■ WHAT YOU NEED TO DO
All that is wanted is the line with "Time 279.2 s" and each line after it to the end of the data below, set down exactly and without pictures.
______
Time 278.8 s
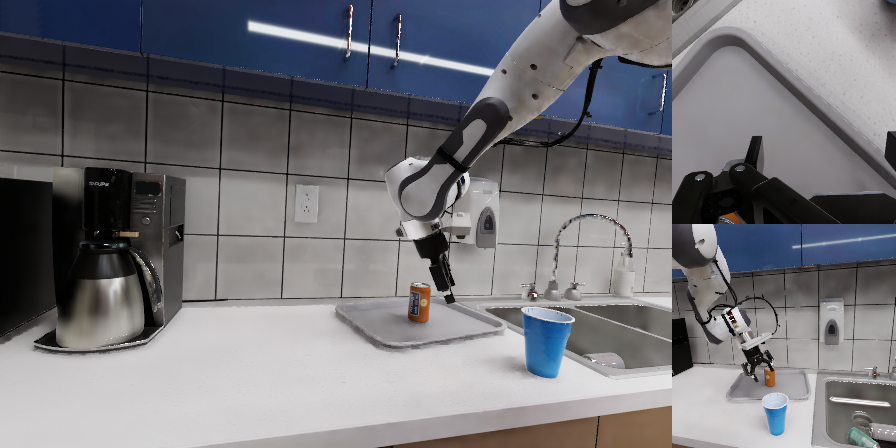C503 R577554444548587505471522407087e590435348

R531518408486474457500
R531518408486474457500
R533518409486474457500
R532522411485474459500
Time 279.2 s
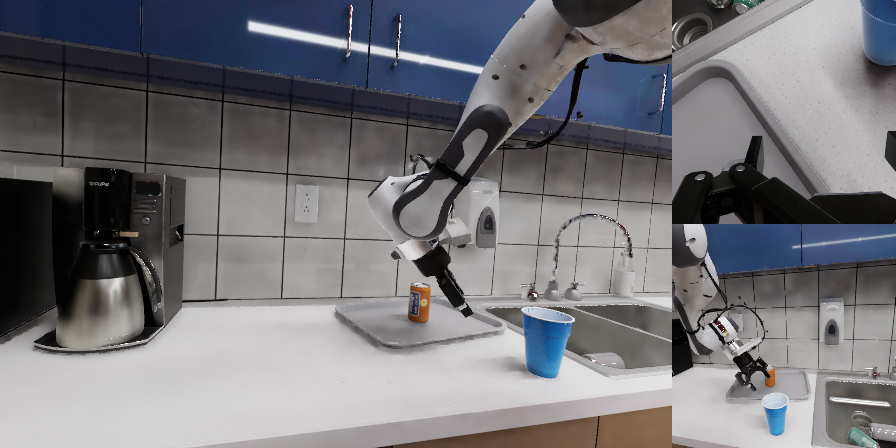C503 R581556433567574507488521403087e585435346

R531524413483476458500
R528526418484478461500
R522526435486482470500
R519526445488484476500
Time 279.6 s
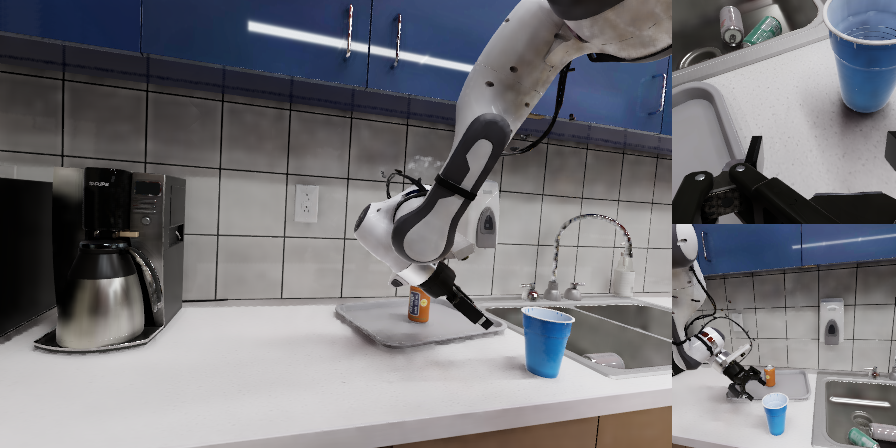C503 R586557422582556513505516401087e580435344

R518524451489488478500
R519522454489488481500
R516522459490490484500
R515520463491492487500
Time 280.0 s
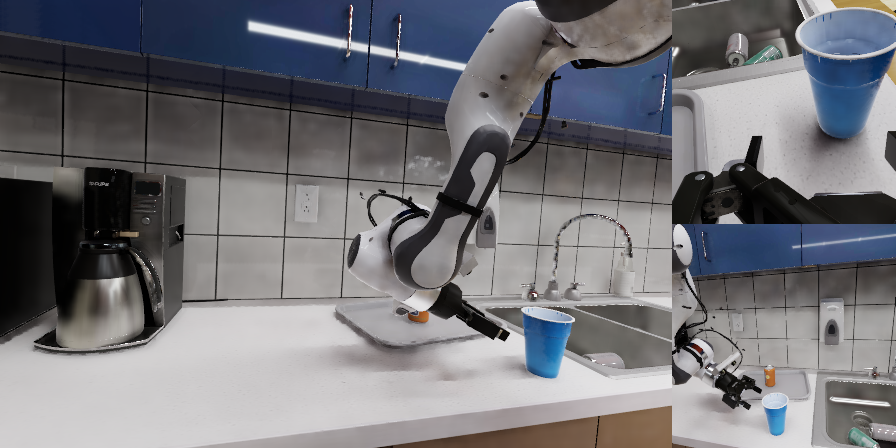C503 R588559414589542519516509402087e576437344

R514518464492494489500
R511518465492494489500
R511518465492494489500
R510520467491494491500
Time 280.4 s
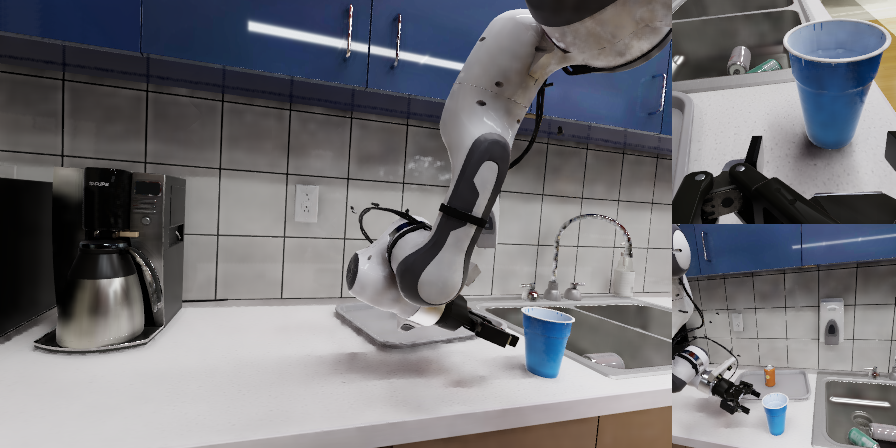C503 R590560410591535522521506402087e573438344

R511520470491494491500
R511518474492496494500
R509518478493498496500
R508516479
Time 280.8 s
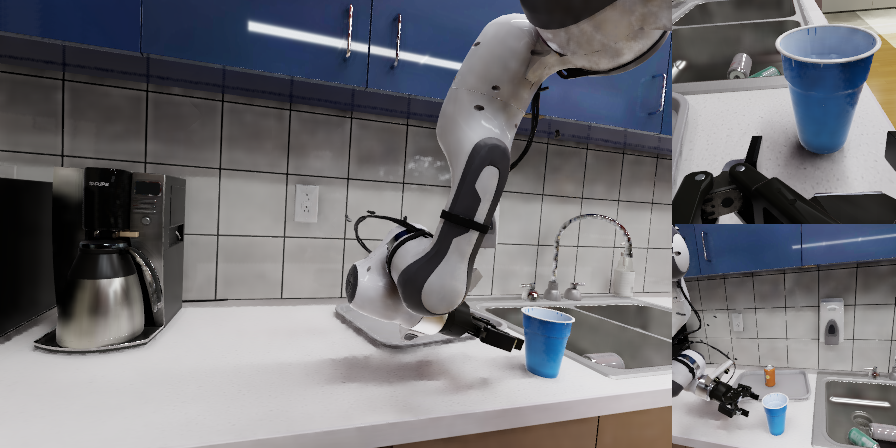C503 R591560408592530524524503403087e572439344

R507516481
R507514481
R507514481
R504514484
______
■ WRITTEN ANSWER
Time 279.2 s
C503 R581556433567574507488521403087e585435346

R531524413483476458500
R528526418484478461500
R522526435486482470500
R519526445488484476500
Time 279.6 s
C503 R586557422582556513505516401087e580435344

R518524451489488478500
R519522454489488481500
R516522459490490484500
R515520463491492487500
Time 280.0 s
C503 R588559414589542519516509402087e576437344

R514518464492494489500
R511518465492494489500
R511518465492494489500
R510520467491494491500
Time 280.4 s
C503 R590560410591535522521506402087e573438344

R511520470491494491500
R511518474492496494500
R509518478493498496500
R508516479
Time 280.8 s
C503 R591560408592530524524503403087e572439344

R507516481
R507514481
R507514481
R504514484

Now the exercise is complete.